UMBC was established upon the land of the Piscataway and Susquehannock peoples. Susquehannocks ceded this land and, over time, citizens of many more Indigenous nations have come to reside in this region. 

For those residing in the area: this is not our land; we occupy it. Colonialism has long undergirded systemic violence faced by Black, Indigenous, and other communities of color.

We humbly offer our respects to all past, present, and future indigenous people connected to this place.

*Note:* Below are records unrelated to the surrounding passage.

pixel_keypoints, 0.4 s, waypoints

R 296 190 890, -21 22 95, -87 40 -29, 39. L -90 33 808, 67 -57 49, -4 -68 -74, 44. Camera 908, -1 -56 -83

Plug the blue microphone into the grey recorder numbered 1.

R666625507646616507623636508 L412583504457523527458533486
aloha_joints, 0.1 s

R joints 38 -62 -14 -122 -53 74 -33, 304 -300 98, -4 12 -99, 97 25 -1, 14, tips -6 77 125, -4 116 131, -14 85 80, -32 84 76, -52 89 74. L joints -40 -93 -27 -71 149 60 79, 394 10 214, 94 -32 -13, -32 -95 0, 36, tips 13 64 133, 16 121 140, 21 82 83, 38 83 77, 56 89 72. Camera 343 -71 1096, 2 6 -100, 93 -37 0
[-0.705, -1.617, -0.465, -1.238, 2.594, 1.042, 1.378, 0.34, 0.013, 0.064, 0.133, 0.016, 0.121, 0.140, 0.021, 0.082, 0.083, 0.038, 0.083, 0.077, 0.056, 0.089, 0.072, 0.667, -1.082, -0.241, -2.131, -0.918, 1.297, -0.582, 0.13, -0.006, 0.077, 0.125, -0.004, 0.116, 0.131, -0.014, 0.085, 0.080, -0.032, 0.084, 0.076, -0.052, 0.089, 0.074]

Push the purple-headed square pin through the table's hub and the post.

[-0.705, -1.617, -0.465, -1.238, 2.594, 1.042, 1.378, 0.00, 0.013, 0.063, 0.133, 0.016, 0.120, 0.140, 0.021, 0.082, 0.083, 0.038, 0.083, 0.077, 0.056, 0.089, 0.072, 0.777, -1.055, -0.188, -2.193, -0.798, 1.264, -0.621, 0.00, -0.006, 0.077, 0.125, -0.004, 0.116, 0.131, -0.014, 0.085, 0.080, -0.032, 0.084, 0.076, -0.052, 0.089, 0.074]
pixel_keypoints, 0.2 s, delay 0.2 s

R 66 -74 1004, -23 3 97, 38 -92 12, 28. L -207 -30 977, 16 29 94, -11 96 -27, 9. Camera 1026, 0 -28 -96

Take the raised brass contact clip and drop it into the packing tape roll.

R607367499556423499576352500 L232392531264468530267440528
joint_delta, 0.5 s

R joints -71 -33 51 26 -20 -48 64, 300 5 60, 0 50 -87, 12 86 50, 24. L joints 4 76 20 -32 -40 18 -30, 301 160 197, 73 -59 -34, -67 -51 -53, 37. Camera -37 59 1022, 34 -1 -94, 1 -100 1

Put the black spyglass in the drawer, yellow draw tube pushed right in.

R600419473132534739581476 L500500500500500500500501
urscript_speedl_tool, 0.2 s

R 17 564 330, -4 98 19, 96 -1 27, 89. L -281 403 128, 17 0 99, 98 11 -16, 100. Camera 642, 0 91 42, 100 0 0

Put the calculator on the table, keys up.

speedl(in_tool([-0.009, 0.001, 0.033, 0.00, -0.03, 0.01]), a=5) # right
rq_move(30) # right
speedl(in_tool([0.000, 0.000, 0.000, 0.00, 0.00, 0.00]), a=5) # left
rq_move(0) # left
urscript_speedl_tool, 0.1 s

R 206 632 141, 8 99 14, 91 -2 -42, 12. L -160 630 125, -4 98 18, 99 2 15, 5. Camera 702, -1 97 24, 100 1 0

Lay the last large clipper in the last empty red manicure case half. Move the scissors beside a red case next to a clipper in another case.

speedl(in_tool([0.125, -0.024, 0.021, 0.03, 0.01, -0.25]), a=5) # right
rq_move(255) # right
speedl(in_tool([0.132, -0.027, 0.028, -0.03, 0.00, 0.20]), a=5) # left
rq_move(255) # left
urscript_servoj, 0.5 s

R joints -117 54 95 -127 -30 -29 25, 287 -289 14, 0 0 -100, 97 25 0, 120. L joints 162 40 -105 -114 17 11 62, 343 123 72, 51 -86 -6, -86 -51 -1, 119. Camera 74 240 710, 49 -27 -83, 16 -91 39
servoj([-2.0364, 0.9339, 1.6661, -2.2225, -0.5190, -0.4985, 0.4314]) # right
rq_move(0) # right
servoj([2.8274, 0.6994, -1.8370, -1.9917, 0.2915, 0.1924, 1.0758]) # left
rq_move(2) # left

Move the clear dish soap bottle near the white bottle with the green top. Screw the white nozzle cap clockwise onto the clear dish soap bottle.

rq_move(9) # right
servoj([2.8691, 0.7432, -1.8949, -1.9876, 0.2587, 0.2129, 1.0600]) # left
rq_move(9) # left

*as this blog was being written, UMBC released an official land recognition statement that is linked here

Full disclosure: as the Women’s Center has learned more about Indigenous peoples, our land recognition statement evolves. We also recognize that a simple statement is not enough. Land recognition can simply be a performative step of solidarity, so that is why we seek to learn and build on this work. And also why we hope you’ll read on.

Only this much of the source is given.